Cornered tigers roar
The 1992 World Cup. held in Australia and New Zealand, saw many innovations that had appeared in the intervening period between the last tournament and the current one. Most of the 39 matches were day-night affairs, with players wearing coloured uniforms that had the players' names emblazoned on the back. For the first time, the balls used were white, and unlike today, there was a separate ball for each end to guard against the ball becoming too dirty and dark to spot in the night sky. Rules for the thirty yard fielding circle, introduced in the previous World Cup were refined; now only two fielders were allowed outside the circle during the first fifteen overs. After the fifteen overs, the old rule of four fielders inside the ring at all times applied.
Team-wise, the big change was that South Africa were allowed back to international after having been exiled for more than twenty years because of apartheid. That made nine teams in all, with Zimbabwe as the minnow. The format had also been tweaked; no groups, instead a league style playoff between the nine participating teams with the top four going through to the semis.

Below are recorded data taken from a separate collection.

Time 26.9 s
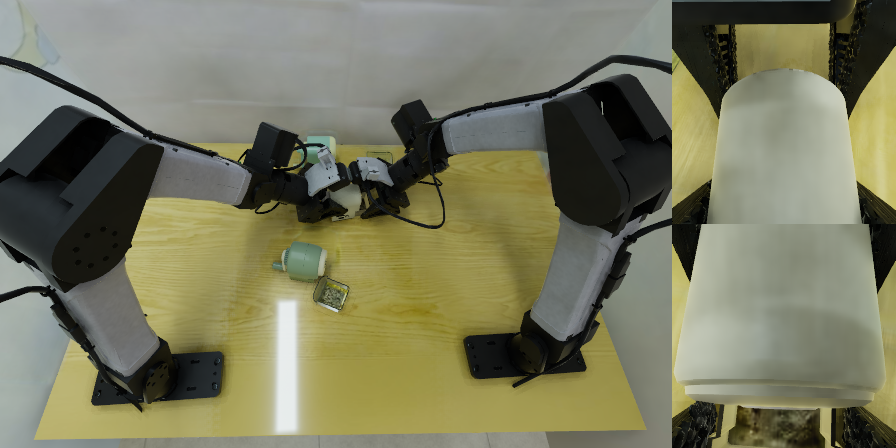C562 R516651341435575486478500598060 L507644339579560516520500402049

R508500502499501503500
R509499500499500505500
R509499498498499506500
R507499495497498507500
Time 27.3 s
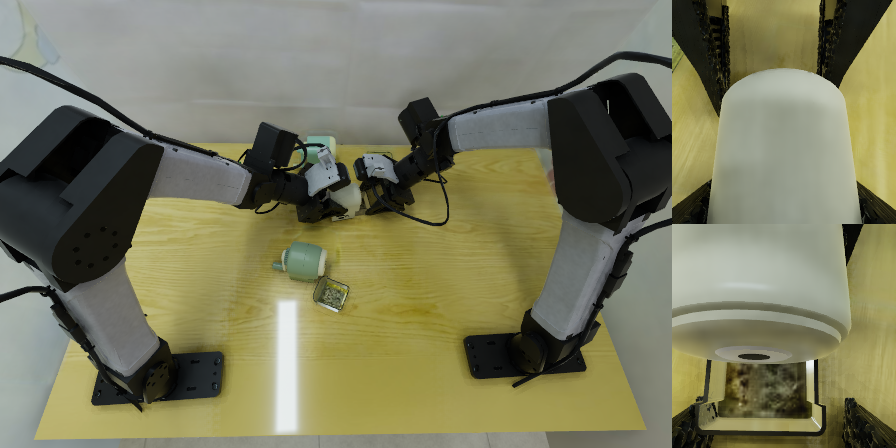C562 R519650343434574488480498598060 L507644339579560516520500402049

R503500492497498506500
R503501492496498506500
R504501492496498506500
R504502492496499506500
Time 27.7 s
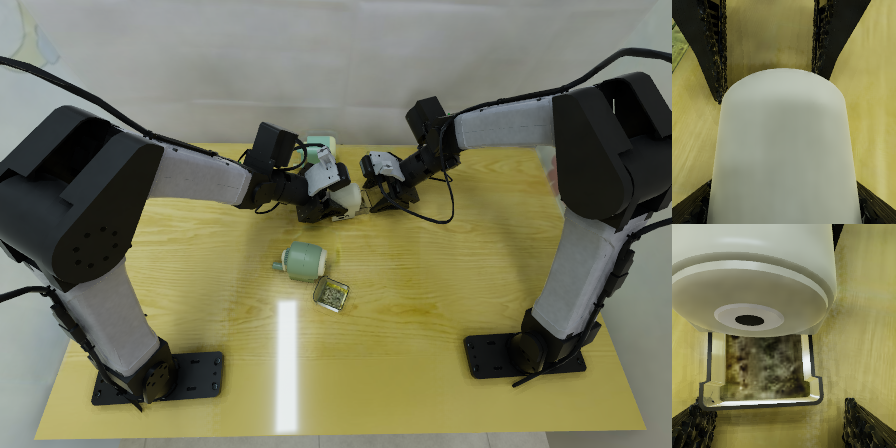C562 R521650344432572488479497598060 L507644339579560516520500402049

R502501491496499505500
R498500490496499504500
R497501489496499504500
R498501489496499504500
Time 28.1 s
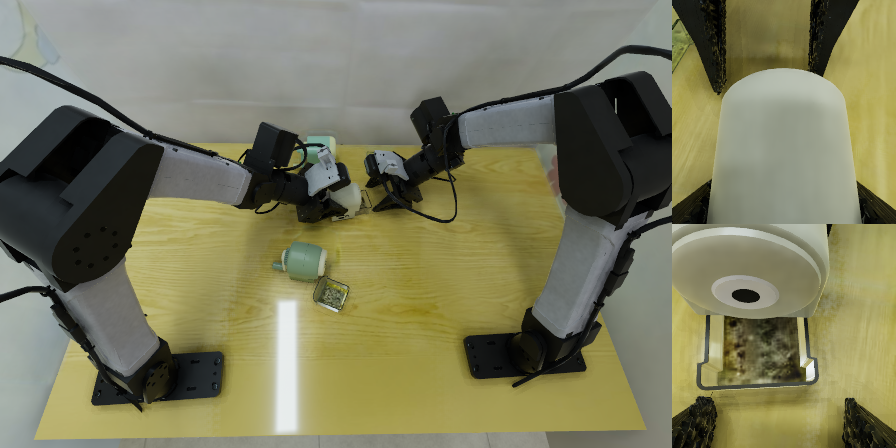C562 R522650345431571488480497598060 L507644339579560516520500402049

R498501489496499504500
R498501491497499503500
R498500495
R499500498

Pakistan's victory was possibly the most dramatic one of all Cup victories. This was not because they were underdogs -- they were one of the stronger teams in the tournament -- but that they seemed out of the tournament after losing four of their first five matches, having to rely on Australia beating West Indies in the later stages of the preliminary round to progress. At some stages, Pakistan's triumph seemed to be divinely ordained, like when rain saved them from certain elimination after being bowled out by England for 74.
As poorly as they started, Pakistan played aggressive and eye-catching cricket to lift the Cup, gaining momentum during the latter stages of the tournament. The turning point was Imran Khan rousing his team's inner fire by urging them to take on the stance and response of the cornered tiger.

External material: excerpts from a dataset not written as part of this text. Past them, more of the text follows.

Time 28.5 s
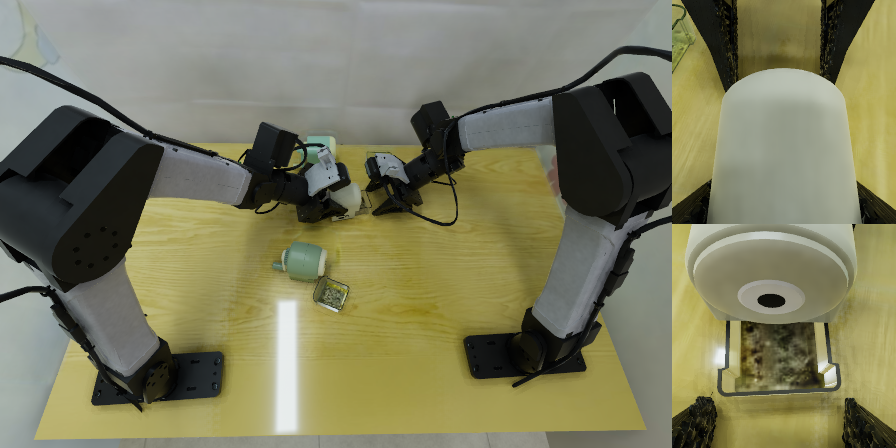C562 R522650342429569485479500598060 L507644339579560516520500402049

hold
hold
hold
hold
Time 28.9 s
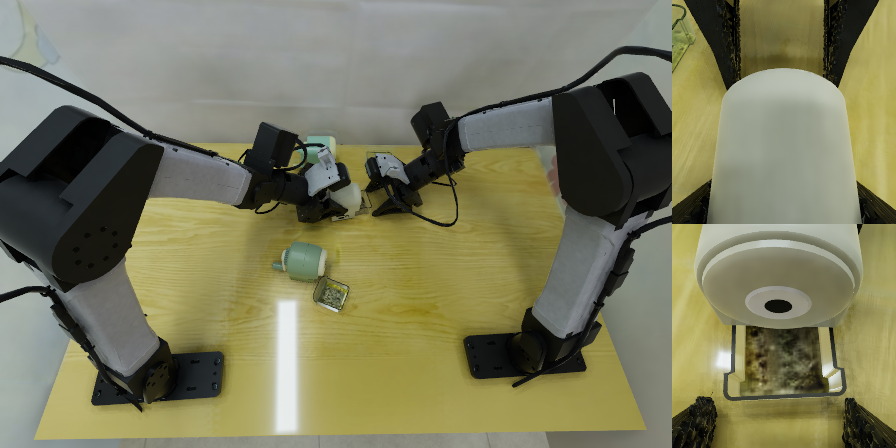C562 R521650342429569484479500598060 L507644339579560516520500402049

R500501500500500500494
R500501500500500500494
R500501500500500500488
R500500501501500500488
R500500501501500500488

Their mercurial nature aside, the squad had the personnel to beat anyone on their day. The redoubtable Imran Khan was probably the only one with the strength of personality required to forge a cohesive unit out of some talented but volatile individuals. Rameez Raja and Aamer Sohail were the opening batsman. Rameez was a dependable and stylish player, particularly strong on the leg side. He scored two centuries, including the highest score of the tournament, an unbeaten 119 against New Zealand at Christchurch..The hot-headed Aamer also scored a century against Zimbabwe at Hobart. Both of them were among the top ten run-getters for the tournament.
The middle order consisted of the great streetfighter Javed Miandad, the talented Saleem Malik, a young Ijaz Ahmed who was useful with the bat and brilliant on the field, and an unknown player called Inzamam ul Haq, who served notice of his talent with a 37-ball 60 against New Zealand in the semis to take Pakistan through to the finals.

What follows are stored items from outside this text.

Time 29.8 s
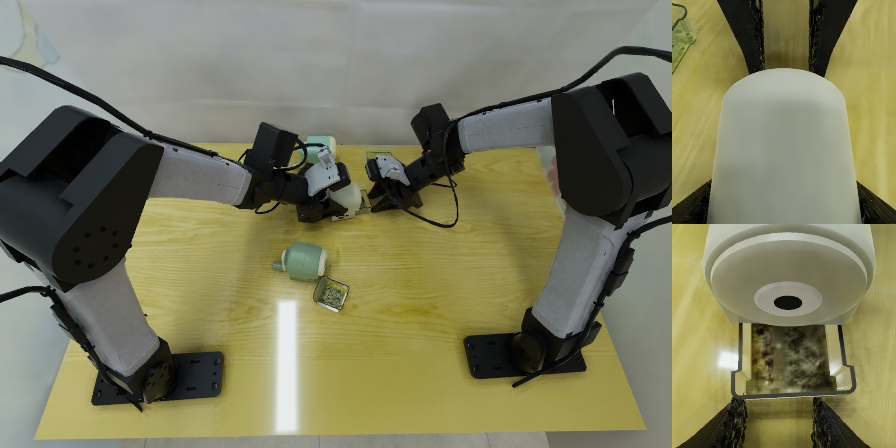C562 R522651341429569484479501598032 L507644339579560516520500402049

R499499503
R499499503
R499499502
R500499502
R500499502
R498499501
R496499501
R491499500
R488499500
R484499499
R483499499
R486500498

Imran Khan slotted in at the allrounder's position, but he was good enough with the willow to bat as high as number three, which he did with great success in the semifinal and final, scoring 44 and an unbeaten 72 respectively.
The bowling was possibly the most balanced of the tournament. Wasim Akram and Aaqib Javed provided striking power at the start of the innings. Wasim turned in a man-of-the-match performance in the finals, bowling Allan Lamb and Chris Lewis of England off successive deliveries that swung prodigiously to rattle the stumps. He also equalled the record for the highest wickets taken in a World Cup with 18. Mushtaq Ahmed, the mesmerising leg-spinner, who also played a crucial part in the final with three wickets, was the slow bowler of choice. Imran Khan, who no longer had the pace that made him such a fearsome prospect a few years ago, still had enough experience to keep things tight. Aamir Sohail's part time left arm spin was also good enough for him to support the main bowlers and in some matches, including the final, he even bowled his full quota.
After qualifying for the semis by the skin of their teeth, Pakistan did not look back, and under the lights at the MCG on 25 March, they became World Champions, beating third-time finalists England by 22 runs.